EDITOR’S NOTE: The following letter was sent to the parliamentary leader of the All Peoples Congress (APC) on 8th July 2022. It was written by Africanist Press Editorial Department in response to public statements made by a member of the APC party in Parliament providing defense for President Julius Maada Bio against corruption reports published by Africanist Press. We decided to publish the letter because opposition Members of Parliament (MPs), and their parliamentary leader, did not acknowledge receipt of the correspondence. They also refused to respond to the questions raised in the correspondence. However, it is important to state that while Parliamentarians in Sierra Leone would, most times, individually acknowledge the seriousness of the evidence published by the Africanist Press, they collectively refused to officially institute an investigation into the evidence of corruption, including documentary evidence of illegal disbursements by the Finance Ministry, tax evasion, and other financial crimes contained in Africanist Press reports covering the four years of the Maada Bio administration.

On 18th February 2021, for instance, opposition leaders wrote a joint letter to the Speaker of Parliament, cailling for the Ministry of Finance officials to be invited to Parliament. The two leading MPs claimed they want to investigate the scandalous details of illegal budgetary allocations to the Office of the First Lady; a non-statutory institution that the Africanist Press investigation had shown was actively receiving public funds. In the letter, the opposition leaders deliberately failed to mention Africanist Press as the source of the investigation. They instead attributed credit to the BBC, a news organization in London that reported the details of the Africanist Press investigation after interviewing Chernoh Alpha Bah, the lead investigator of the Sierra Leone reports. Although the two leading opposition parliamentarians of the All Peoples Congress (APC) and National Grand Coalition (NGC) wrote the said letter, they nonetheless made no follow-up steps to act on the evidence that warranted them to write the said letter. Thus, it was obvious that the letter itself was a pretentious move by the said MPs to avoid public scrutiny on why they refused to sincerely perform their parliamentary functions, including the duty to exercise the stipulated constitutional powers that allows them the right to oversee and probe into government financial operations.

In the last four months, Africanist Press has been investigating and supervising parliamentary activities in Sierra Leone. We discovered an entrenched alliance between opposition leaders in Parliament and the incumbent President; a relationship that has affected the enforcement of transparency and accountability laws and regulations across all sectors of the government.

The corrupt relationship between Parliament and the Presidency has also affected the proper functioning of democracy and good governance in the country.

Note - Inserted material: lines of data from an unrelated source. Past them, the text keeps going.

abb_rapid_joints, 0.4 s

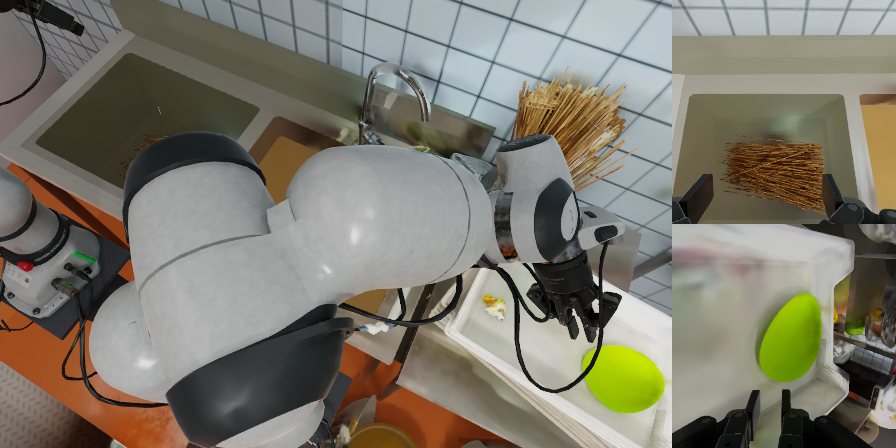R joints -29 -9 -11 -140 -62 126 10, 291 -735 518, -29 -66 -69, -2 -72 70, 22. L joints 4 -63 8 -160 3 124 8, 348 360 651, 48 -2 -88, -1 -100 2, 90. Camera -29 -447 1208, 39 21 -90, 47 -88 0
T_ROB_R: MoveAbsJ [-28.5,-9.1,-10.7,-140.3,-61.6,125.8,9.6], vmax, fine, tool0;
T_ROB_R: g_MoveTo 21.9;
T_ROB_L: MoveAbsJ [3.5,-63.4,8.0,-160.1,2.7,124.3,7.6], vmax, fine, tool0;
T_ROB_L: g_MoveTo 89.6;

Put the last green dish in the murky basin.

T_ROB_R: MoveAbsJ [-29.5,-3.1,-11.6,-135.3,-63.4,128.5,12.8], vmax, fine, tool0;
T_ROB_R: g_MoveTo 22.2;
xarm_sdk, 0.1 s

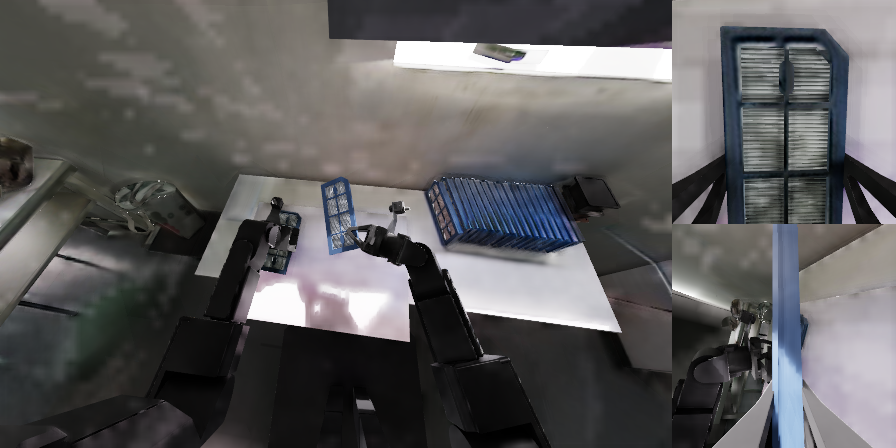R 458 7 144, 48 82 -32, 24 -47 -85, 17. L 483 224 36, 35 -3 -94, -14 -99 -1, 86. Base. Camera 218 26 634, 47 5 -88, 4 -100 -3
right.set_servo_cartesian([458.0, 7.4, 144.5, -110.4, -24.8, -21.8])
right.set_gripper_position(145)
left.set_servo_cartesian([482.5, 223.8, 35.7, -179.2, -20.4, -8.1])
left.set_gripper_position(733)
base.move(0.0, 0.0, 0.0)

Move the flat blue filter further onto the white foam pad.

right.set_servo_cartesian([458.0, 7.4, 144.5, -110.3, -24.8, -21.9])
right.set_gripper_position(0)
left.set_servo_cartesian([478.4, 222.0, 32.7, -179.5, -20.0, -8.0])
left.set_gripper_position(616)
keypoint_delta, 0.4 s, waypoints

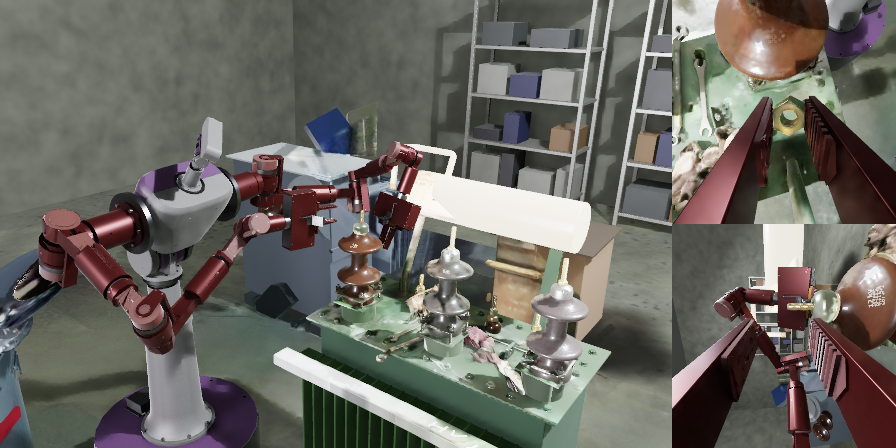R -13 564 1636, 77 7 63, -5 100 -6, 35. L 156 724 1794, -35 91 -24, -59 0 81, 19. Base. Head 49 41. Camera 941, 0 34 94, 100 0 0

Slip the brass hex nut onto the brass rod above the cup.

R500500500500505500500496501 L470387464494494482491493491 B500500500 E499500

In the last two months, Africanist Press began highlighting the twin relationship between financial corruption and political corruption, and the multiple ways this has affected the independence of state institutions, including the judiciary, the police department and other similar agencies.

The seriousness of the levels of state capture in Sierra Leone led Africanist Press to recently initiate a weekly public lecture series featuring journalist Chernoh Alpha Bah (Lead Discussant) and Amadu Massally (Moderator). The weekly discussion series, functioning as a public education campaign, helps to raise awareness among Sierra Leoneans and international policy makers on the seriousness of the situation in Sierra Leone.

In the first five weeks, we have discussed sufficiently the relationship between financial corruption and political corruption, and how these typologies of corruption results into state capture. We have also highlighted the impacts of state capture on democracy and multiparty politics; a subject that the Africanist Press investigative series hopes to explore in more greater detail.

We aim to find out how Parliament and the judiciary, for example, have been used to undermine multiparty politics and the wider implications to good governance, accountability and participatory democracy.

It is in this context that the direct and indirect efforts of MPs to help cover-up the corruption of the Bio administration have to be understood.

Our letter to the APC’s parliamentary leader and their refusal to acknowledge receipt of the letter, or respond to its queries illustrates the why Parliament has not perform its constitutional responsibility to protect the public funds and public assets of Sierra Leone from administrative theft and vandalism.